MARC BAYARD est critique et historien de l’art, commissaire d’exposition et éditeur. Il est l’auteur de plusieurs ouvrages.
Après des études de droit, il a entamé un cursus d’histoire de l’art et est devenu docteur en histoire de l’art à l’École des hautes études en sciences sociales. Il a dirigé pendant 6 ans le département d’histoire de l’art de la Villa Médicis (2004-2010). Dans ce cadre il a été rédacteur en chef de la revue Studiolo et directeur scientifique de plusieurs ouvrages. Il a été également membre du Cabinet du ministre de la Culture, M. Frédéric Mitterrand, en charge de l’histoire de l’art, du Festival de l’histoire de l’art à Fontainebleau et du Centenaire André Chastel (2011).
Depuis 2011, il est conseiller au développement culturel et scientifique au Mobilier national. Il est ainsi en charge du développement international des expositions, responsable des activités pédagogiques, du programme scientifique des « Rencontres des Gobelins » et des programmes de recherche. Il assure enfin la direction artistique de la Carte blanche des artistes contemporains qu’il a créé à la Galerie des Gobelins (Vincent Bioulès, Yan Pei-Ming, Pierre Buraglio, Eva Jospin, Pierre & Gilles).

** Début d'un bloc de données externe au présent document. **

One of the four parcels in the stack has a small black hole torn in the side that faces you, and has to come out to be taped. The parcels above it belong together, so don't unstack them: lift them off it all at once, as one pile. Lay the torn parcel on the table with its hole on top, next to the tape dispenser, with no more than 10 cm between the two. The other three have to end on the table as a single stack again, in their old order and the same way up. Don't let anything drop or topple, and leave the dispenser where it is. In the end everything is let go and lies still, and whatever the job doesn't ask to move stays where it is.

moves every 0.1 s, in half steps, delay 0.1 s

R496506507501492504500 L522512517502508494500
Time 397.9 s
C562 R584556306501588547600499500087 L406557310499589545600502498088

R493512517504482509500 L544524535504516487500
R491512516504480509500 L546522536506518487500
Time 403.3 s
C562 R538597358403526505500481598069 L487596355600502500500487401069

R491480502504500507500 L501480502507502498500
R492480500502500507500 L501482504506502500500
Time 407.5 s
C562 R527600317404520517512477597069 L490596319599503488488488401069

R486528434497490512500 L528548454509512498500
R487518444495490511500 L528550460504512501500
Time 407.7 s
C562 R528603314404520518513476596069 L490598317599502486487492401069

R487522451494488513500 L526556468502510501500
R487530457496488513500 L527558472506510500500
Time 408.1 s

Initiateur du Slow Made, mouvement pour la promotion des métiers du savoir-faire et de la création (mouvement qui a reçu le EVENEMENTS dans le cadre de l’exposition / parrainage du ministre de la Culture et de la Communication et qui est soutenu par le Mobilier national et l’Institut national des métiers d’art), Marc Bayard a été, en 2011, élevé au grade de chevalier des Arts et des Lettres.


Pour JEAN-BAPTISTE FARKAS, la pratique de l’art doit questionner, en vue de les problématiser, les notions que sont l’artiste, l’oeuvre ou le lieu de sa monstration. Son activité consiste à offrir des modes d’emploi pouvant être mis en pratique, là où ordinairement on attend d’un artiste une oeuvre finie et exposée. Au travers de ses services, il invite quiconque le souhaite à accomplir des tâches précises dont le principe d’efficacité est inversé : mettre hors d’usage un fragment d’habitat, ralentir la cadence d’un travail ou encore mentir. Ni « performances », ni « happenings » et ne relevant pas de ce que l’on nomme communément « art participatif » ou encore « art relationnel », articulés autour des notions d’usage et de prestation et s’ingéniant à faire du moment de la réalisation de l’énoncé le coeur de l’oeuvre, les services de Jean-Baptiste Farkas souhaitent conquérir le terrain de la réalité quotidienne et susciter des questionnements sur les normes comportementales autant que sur les normes artistiques elles-mêmes. Hors du seul monde de l’art, ils surgissent comme des anomalies qui occasionnent des événements aléatoires et doivent engendrer des différends, voire de vraies altercations. Selon Jean-Baptiste Farkas, pour agir, pour « opérer dans le monde réel », il est indispensable de se délester de tout ce qui pourrait s’apparenter à des effets de style pour offrir à l’oeuvre l’opportunité de s’éparpiller et de s’infiltrer là où on ne l’attend pas.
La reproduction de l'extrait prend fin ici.